The forum also made it clear that dealing with CBDCs may not require a bank account, if the central bank so deems it. In this case, the percentage of financial inclusion increases for individuals who do not have a bank account through their dealings in digital currencies with the Central Bank through the smartphone application. However, the policy of central banks may impose the presence of bank accounts, even if the digital currency is used, because it deals directly with financial institutions only.

The report indicated that if individuals and companies are allowed to withdraw their deposits from commercial banks for the purpose of depositing them as digital currencies in central banks, then the ability of commercial banks to lend becomes restricted. Accordingly, banks may have to borrow from the Central Bank to finance their financing activities. In other words, central banks become the “lender of first resort”.

In this context, the forum defined monetary policy as a set of monetary measures implemented by central banks to influence money supply and interest rates, with the aim of maintaining price stability and the local currency exchange rate.

And in the event that the central bank pays interest on the deposits of individuals and institutions of digital currencies, then it can transfer the impact of its monetary policy (Monetary Policy Transmission) directly to individuals and companies instead of relying on commercial banks as a tool for transferring monetary policy.

According to the report, all transactions made through CBDCs can be monitored with the aim of quickly identifying banks facing liquidity shortage problems. Thus, it will not depend on the reports you provide to it. Accordingly, central banks’ remedial measures become more effective.

On the importance of digital currencies for central banks, the forum indicated that approximately 114 countries (representing more than 95% of global GDP) are considering offering their digital currencies through their central banks.

The forum also indicated that about 11 countries have announced the launch of their digital currencies in full, with China preparing to expand the beta version to include the entire country by 2023.

The forum also noted that more than 20 countries have taken significant experimental steps toward launching their own digital currencies.
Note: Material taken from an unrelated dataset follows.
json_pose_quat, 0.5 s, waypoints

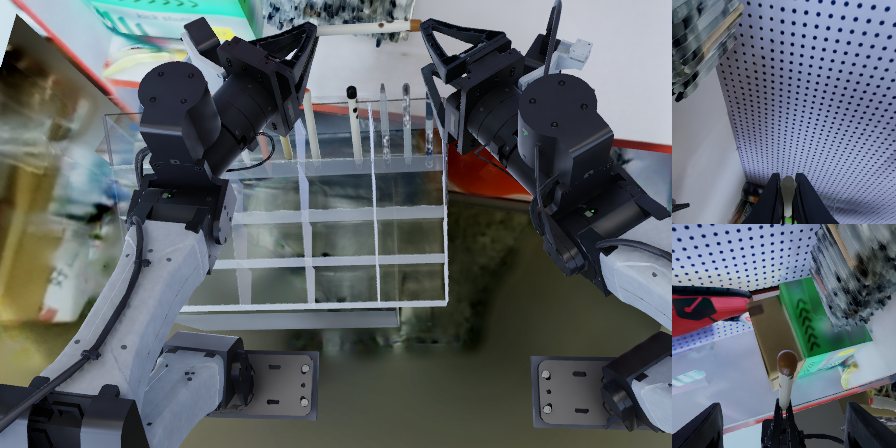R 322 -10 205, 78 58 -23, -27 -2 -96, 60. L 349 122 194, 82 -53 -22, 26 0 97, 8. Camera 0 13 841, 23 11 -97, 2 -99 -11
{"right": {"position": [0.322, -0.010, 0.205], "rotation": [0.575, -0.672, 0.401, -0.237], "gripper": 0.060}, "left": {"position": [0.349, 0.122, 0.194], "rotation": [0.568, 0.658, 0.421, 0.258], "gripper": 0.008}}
Australia, Thailand, Brazil, India, South Korea and Russia plan to continue or start pilot testing in 2023. The European Central Bank is also likely to start its experiment next year.

In a related context, the forum indicated that there are 18 G20 countries that have reached advanced stages of developing their digital currencies, while there are 7 G20 countries in their experimental stages.

In this context, the Forum indicated that in February 2022, the Governor of the Central Bank of Jordan, Dr. Adel Sharkas, stated that the Central Bank of Jordan is currently studying the possibility of issuing an official digital currency linked to the Jordanian dinar.